Um estudo de 2016 analisando pessoas com diferentes tipos de câncer avançados, incluindo melanoma, câncer de pulmão de células não pequenas, câncer de pulmão de células pequenas e câncer de mama tratados com inibidores de checkpoint, descobriu que a pseudoprogressão era relativamente incomum. No entanto, indicou uma grande probabilidade de as pessoas sobreviverem mais de um ano.
Enfrentando
Embora os tratamentos para cancros avançados tenham melhorado muito, também trouxeram consigo a ansiedade da espera. Muitas vezes, os testes iniciais para esses tipos de câncer podem demorar duas a quatro semanas para retornar resultados.
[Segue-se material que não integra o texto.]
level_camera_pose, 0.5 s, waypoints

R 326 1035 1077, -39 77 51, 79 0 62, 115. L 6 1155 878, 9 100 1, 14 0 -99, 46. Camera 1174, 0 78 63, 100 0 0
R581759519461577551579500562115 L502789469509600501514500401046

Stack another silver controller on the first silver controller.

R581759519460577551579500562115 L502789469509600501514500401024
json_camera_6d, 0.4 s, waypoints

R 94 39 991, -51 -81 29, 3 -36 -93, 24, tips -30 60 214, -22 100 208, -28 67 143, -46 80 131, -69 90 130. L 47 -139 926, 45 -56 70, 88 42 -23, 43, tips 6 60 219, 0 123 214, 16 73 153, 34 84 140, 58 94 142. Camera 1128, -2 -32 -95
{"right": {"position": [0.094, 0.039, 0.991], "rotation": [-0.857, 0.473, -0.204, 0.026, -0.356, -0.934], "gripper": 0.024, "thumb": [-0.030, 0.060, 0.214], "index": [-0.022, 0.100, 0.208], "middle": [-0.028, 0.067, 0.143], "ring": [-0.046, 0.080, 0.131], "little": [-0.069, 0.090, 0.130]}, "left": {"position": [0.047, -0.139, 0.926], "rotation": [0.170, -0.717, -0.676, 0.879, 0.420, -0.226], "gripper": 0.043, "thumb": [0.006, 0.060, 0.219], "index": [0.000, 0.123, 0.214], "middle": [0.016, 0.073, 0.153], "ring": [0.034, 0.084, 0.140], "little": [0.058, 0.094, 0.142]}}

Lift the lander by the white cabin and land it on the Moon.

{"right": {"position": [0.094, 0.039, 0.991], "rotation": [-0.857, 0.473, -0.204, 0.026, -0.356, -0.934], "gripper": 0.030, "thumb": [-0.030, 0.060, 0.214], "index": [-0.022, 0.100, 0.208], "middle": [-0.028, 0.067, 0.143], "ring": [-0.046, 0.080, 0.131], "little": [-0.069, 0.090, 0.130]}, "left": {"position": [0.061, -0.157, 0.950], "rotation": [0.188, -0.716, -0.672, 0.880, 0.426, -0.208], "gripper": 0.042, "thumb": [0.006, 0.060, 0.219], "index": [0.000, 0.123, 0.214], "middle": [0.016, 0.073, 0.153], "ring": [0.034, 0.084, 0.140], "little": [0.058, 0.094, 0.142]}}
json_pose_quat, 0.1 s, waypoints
Esse tempo de espera, embora longo, é importante para o tratamento adequado da doença. Por exemplo, as pessoas com cancro do pulmão de células não pequenas que apresentam mutações genéticas nos seus tumores são geralmente mais bem servidas com terapias direcionadas e a imunoterapia pode causar mais danos do que benefícios.
De uma forma diferente, esperar para ver se um aumento no tamanho de um tumor num exame é uma pseudoprogressão ou não pode ser doloroso, pois as pessoas questionam-se se o tratamento que estão a receber está a fazer alguma coisa. Já familiarizado com a ansiedade relacionada à espera pelos resultados do exame (ansiedade), isso pode ser desafiador.
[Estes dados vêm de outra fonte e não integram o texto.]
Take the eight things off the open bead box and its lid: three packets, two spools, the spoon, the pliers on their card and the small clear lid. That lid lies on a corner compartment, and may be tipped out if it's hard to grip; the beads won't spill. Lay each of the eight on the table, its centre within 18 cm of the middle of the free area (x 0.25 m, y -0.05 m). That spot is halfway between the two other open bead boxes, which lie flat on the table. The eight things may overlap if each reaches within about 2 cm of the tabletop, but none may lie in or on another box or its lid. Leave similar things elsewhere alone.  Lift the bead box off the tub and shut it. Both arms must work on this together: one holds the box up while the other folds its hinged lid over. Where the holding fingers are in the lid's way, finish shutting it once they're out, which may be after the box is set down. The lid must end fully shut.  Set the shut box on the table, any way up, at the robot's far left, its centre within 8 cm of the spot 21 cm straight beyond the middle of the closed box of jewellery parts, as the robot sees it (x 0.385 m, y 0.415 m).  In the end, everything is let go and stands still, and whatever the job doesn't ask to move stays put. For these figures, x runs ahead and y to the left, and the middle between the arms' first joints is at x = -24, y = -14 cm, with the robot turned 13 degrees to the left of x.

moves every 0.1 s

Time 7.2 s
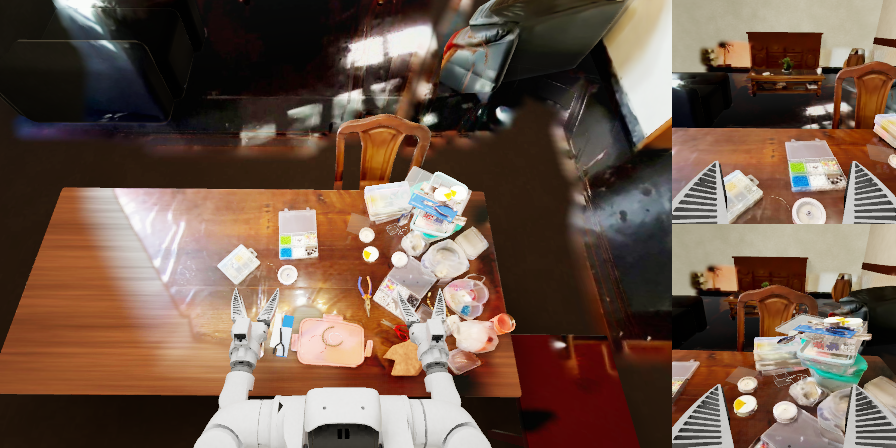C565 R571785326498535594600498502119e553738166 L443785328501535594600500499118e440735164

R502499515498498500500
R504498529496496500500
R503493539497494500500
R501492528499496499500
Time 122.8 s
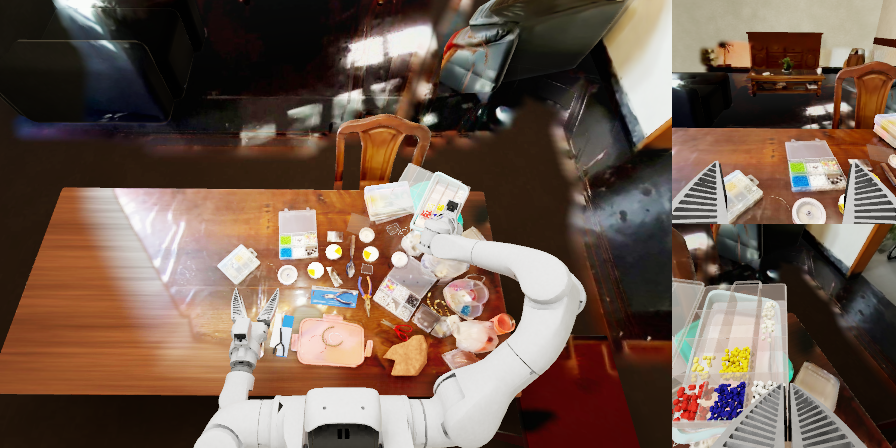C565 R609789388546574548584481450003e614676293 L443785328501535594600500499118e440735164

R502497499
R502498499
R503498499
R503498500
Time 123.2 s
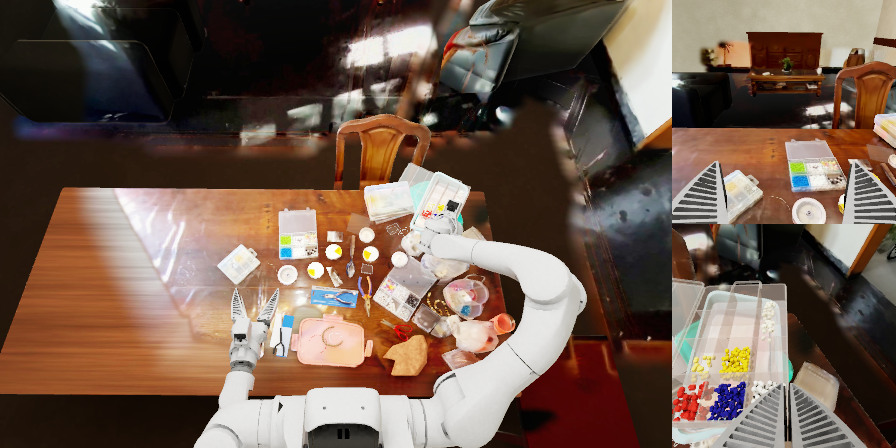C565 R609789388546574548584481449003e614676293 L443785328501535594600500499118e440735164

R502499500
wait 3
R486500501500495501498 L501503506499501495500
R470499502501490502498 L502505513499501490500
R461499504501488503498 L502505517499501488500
Não existe uma solução simples para a ansiedade, mas pode ser útil:
- Conecte-se com outras pessoas, especialmente aquelas que enfrentaram um jogo de espera semelhante
- Considere ingressar em um grupo de apoio em sua comunidade
- Considere ingressar em uma comunidade on-line de apoio ao câncer que permite que você entre em contato com outras pessoas que enfrentam uma jornada muito semelhante, 24 horas por dia, 7 dias por semana.
Para amigos e familiares, a ansiedade também pode ser intensa, e você pode tentar educar seus entes queridos sobre por que esperar é importante.